Il a bercé notre enfance, même si on l’a parfois oublié, mais Tomi Ungerer n’est pas seulement cet enchanteur poétique de L’Ecole des loisirs. A découvrir dans Tomi Ungerer, l’esprit frappeur, et à revoir dans l’adaptation de Jean de la Lune.
Tomi Ungerer, auteur de classiques de la littérature jeunesse, a bercé notre enfance, avec ses ogres, ses serpents et ses brigands. Des brigands déjà adaptés avec talent au cinéma en 2007 par l’Allemand Hayo Freitag. Le réalisateur expliquait alors que Tomi Ungerer avait été difficile à convaincre, tant il n’aime pas son travail ancien. Le dessinateur polyglotte l’explique avec infini détail dans le documentaire qui lui est consacré, en salle depuis le 19 décembre, Tomi Ungerer, l’esprit frappeur. Un documentaire fin et intelligent, où le dessinateur s’ouvre sur toutes les facettes de son travail et de sa vie : jeune Alsacien sous le joug allemand pendant la guerre puis sous le joug français de l’après-guerre, ou jeune homme profitant du parfum de liberté new-yorkais des années 1960. Tomi Ungerer raconte. Comme il le faisait dans ses livres. Avec une liberté de ton, une bonne dose d’humour et une certaine émotion. Alors que sur l’écran, ses dessins prennent vie avec une animation plutôt enjouée, il explique ses influences et ses ambitions. Et on comprend pourquoi avec lui, la littérature enfantine est drôle et intelligente. On comprend et on découvre aussi. Qu’il a signé des affiches politiques. Qu’il a exposé des dessins érotiques. Ce qui lui a valu d’être banni des bibliothèques américaines, pas fans du mélange des genres. C’est pourtant ce qui fait son sel. Cette manière de mettre de l’humour dans le politique, de l’intelligence dans l’enfance, et de la poésie dans l’érotisme. Dans ce documentaire, celui qui avait signé des dessins enfouis dans l’inconscient de nos mémoires d’enfants de cinq ans devient un artiste complet. Dessinateur et sculpteur, conteur militant, homme épicurien. A plus de 80 ans, il garde cet œil vif, qui peut parfois se voiler avec émotion, et cette envie de défendre son identité bringuebalée. L’esprit frappeur de Tomi Ungerer n’a pas fini de nous hanter.

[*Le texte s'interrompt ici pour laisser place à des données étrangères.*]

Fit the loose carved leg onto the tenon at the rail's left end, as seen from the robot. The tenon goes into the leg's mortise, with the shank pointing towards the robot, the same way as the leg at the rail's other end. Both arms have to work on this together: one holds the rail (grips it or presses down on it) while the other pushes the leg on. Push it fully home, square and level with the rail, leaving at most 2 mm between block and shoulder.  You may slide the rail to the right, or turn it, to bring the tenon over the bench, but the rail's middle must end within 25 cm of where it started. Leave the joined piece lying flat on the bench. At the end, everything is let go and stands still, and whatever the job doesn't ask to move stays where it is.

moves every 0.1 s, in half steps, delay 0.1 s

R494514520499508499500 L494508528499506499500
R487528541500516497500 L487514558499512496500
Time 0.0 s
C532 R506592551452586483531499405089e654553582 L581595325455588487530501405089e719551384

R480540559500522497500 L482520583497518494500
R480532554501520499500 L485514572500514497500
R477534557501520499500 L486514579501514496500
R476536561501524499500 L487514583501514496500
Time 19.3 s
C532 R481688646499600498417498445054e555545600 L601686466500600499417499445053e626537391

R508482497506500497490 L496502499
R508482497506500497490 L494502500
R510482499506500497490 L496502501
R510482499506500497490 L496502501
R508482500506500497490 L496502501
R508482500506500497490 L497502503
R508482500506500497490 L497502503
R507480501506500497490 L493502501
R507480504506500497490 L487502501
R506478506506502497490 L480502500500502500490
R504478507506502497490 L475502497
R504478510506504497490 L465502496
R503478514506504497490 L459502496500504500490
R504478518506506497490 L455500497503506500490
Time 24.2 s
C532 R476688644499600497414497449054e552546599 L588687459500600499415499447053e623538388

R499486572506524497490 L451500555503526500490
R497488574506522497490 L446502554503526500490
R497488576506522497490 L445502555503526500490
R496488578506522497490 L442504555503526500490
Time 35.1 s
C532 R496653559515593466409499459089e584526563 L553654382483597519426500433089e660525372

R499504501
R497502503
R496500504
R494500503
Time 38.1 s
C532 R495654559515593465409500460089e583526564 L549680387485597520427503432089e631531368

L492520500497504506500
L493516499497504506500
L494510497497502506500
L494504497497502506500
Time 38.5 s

C’est malheureusement moins le cas de l’adaptation de Jean de la Lune par Stephan Schesch, producteur des Trois Brigands, passé réalisateur pour l’occasion. Si l’on retrouve les thèmes chers à Tomi Ungerer (l’innocence perdue, la tyrannie et la soumission au pouvoir, l’importance du regard de l’enfant) et quelques aphorismes typiques (“Tout le monde sait d’où viennent les bébés, mais d’où viennent les adultes ?”), la magie n’opère pas totalement. D’abord parce que l’animation, en 2D, est un peu vieillotte. Sans relief, au propre comme au figuré. Ensuite parce que les éléments de modernité rajoutés ça et là (comme un smartphone) jurent avec l’ambiance générale, clairement ancrée dans les années 1960 avec ce côté un peu psychédélique : un noir profond en contraste avec des couleurs vives, le blanc immaculé de Jean de la Lune, cet ode à la nature quasi rousseauiste. Dommage que la profondeur du propos ne se retrouve pas à l’image.
Tomi Ungerer, l’esprit frappeur de Brad Bernstein, avec Tomi Ungerer, Maurice Sendak, Jules Feiffer… Sortie le 19 décembre 2012.
Jean de la Lune de Stephan Schesch, avec Tomi Ungerer, Katharina Thalbach, Michel Dodane, Jean-Yves Chatelais… Sortie 19 décembre 2012.